= Griffin Technical College =

Public college in Griffin, Georgia, US

Griffin Technical College was a public, accredited two-year postsecondary college located in Griffin, Georgia.

==History==
Griffin Technical College traced its roots to September 1963 when students began attending classes in temporary quarters of the Griffin-Spalding County Area Vocational Technical School, under the supervision of the Georgia Department of Education. The first 48000 sqft building was completed in 1966. The school was expanded in 1978 with the addition of 18748 sqft of classroom space.

In 1985, the State Board of Postsecondary Vocational Education was established. Schools were encouraged to join this network. In July 1988, Governor Joe Frank Harris elevated this board to a department, changing the name to the Department of Technical and Adult Education. Griffin Tech adopted the name Griffin Technical Institute and joined the system in July 1987.

In August 1990, Griffin Tech dedicated a new facility, a 26000 sqft office, classroom and lecture hall addition. In the spring of 1995, the new Academic Building provided 15297 sqft of additional classroom and office space. In September 1995, 7 acre were acquired from the City of Griffin, and in February 1997, an additional 7.49 acre vacated by the Georgia State Patrol Station was acquired providing an additional 7223 sqft of classroom and office space.

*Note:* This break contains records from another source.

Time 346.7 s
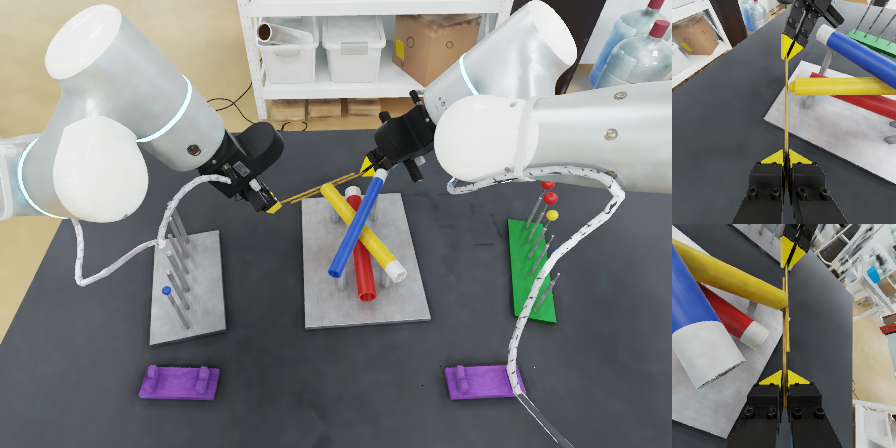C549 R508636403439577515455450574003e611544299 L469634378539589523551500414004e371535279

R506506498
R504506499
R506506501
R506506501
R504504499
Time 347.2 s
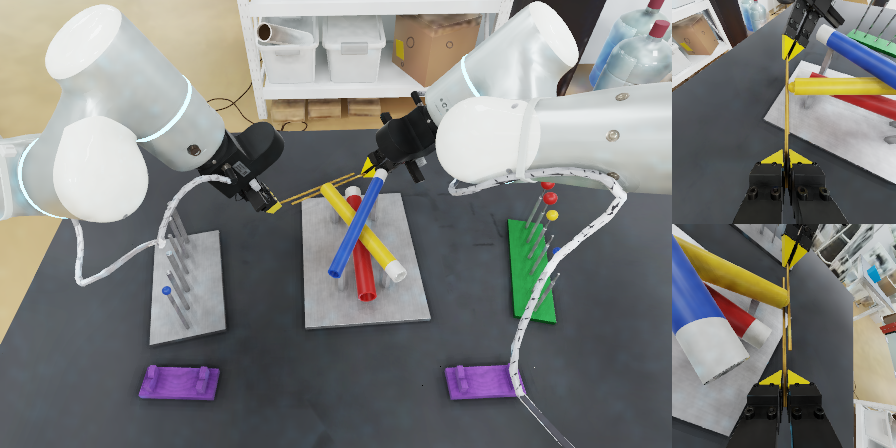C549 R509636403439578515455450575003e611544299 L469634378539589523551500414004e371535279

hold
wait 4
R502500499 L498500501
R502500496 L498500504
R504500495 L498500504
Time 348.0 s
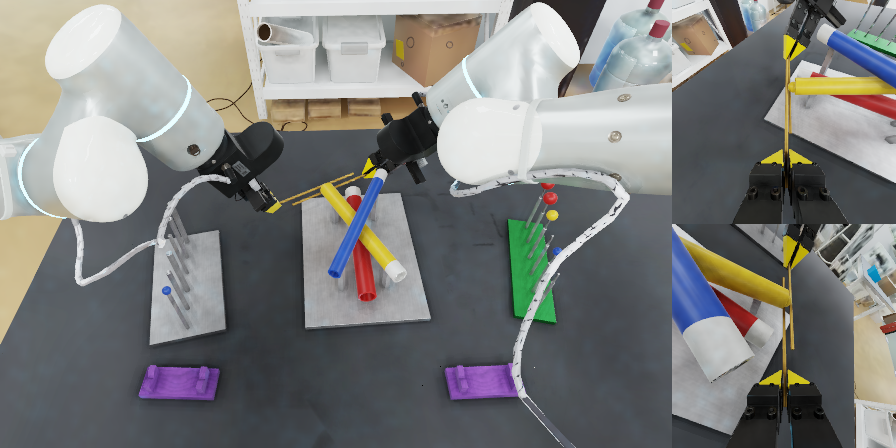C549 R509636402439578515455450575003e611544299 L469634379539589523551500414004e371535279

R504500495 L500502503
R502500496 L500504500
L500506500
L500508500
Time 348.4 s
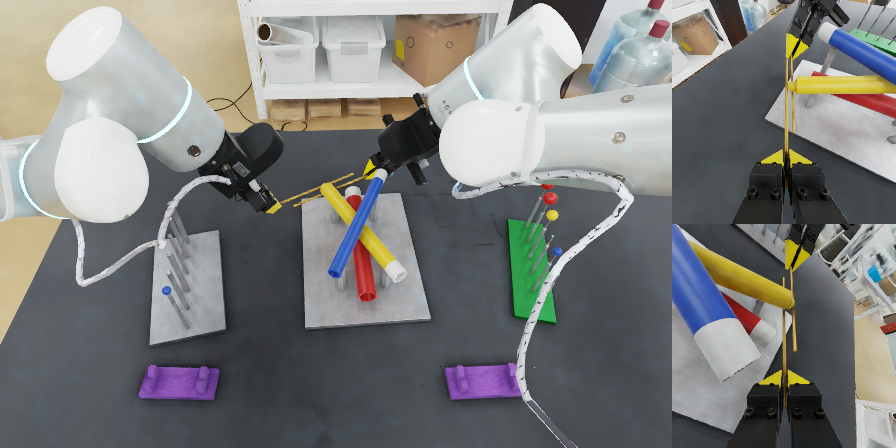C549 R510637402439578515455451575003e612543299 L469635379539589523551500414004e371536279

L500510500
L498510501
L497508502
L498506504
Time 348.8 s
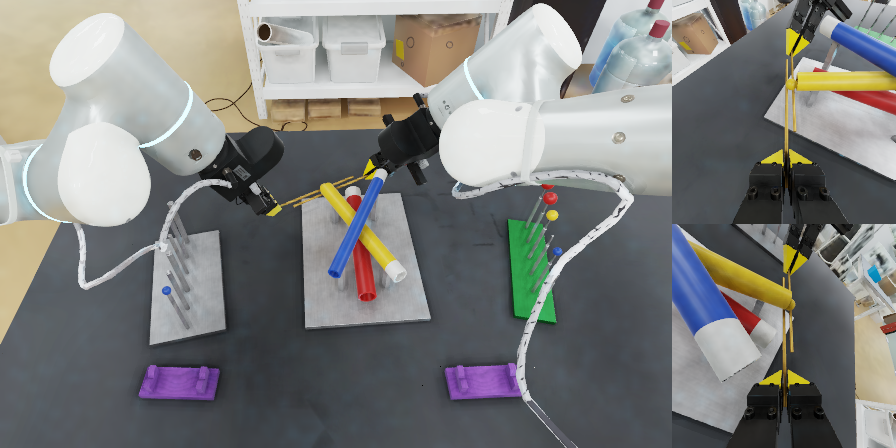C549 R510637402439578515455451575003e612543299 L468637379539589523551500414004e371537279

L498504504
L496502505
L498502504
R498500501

During the spring 1999 legislative session, funds were given for the planning phase of a 65000 sqft addition. Construction was completed in 2004 and the facility includes classroom and lab space for ten new programs, office space and a conference room, an expanded library, and a large student break area with hot grill.

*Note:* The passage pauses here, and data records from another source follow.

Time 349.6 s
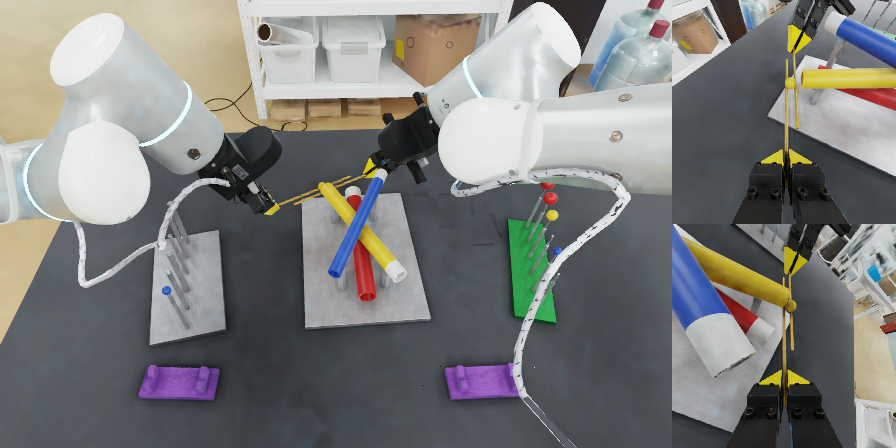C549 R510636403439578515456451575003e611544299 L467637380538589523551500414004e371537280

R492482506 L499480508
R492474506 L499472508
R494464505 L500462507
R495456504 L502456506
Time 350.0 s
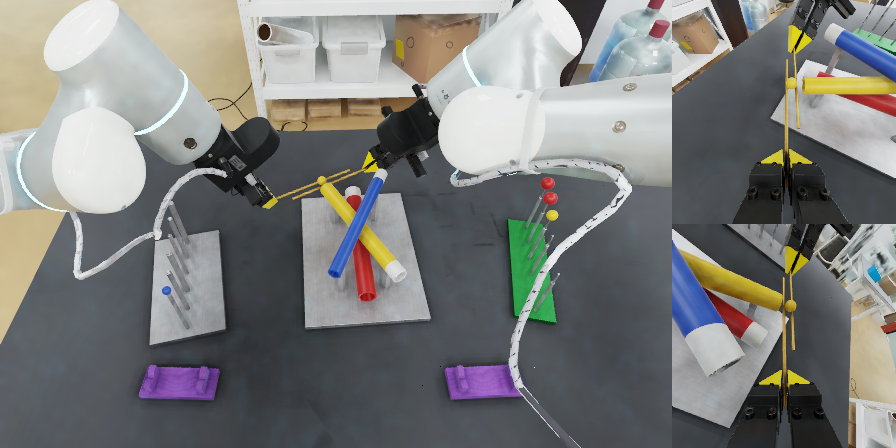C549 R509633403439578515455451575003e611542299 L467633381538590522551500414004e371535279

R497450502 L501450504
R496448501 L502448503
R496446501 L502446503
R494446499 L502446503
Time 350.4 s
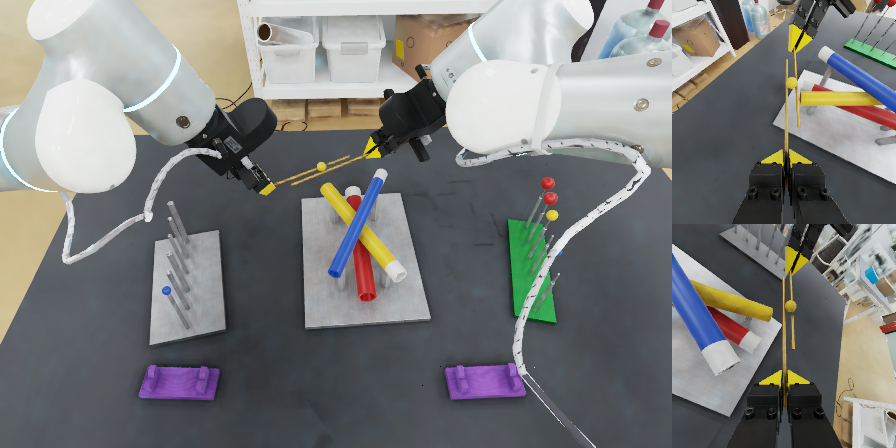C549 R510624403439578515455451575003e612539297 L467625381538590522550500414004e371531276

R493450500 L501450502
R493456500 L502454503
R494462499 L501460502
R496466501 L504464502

In March 2000, Governor Roy Barnes included a name change initiative in his "A+ Education Reform Act of 2000" (HB 1187). This act passed the Georgia General Assembly during the 2000 session, and went into effect on July 1, 2000. Until this legislation was approved, the institutions governed by the Board of Technical and Adult Education were prohibited from using the word "college" in their official names. The term "technical college" more accurately reflects the quality and levels of services provided by these institutions to the citizens of Georgia.

On July 6, 2000, at 3:30 p.m., Griffin Technical Institute officially became Griffin Technical College. Since then, additional campuses have been added in Jasper County and Butts County to increase the offerings at the college. In 2008, the State Board of the Technical College System of Georgia ordered that Griffin Technical College be merged with Flint River Technical College in an effort to consolidate technical colleges into larger schools and save funds and resources.

==Southern Crescent Technical College==
In January 2009, the joint boards of both colleges combined and selected the name of Southern Crescent Technical College as the new designation for the combined colleges and the satellite campuses in Butts County, Jasper County and Taylor County. Dr. Robert Arnold, President of Griffin Technical College was selected to head the new Southern Crescent Technical College, Mr. Michael Brewer, Chairman of Griffin Tech was elected as the new chairman and Dr. Robert Patrick, Chairman of Flint River Tech was elected as Vice Chairman.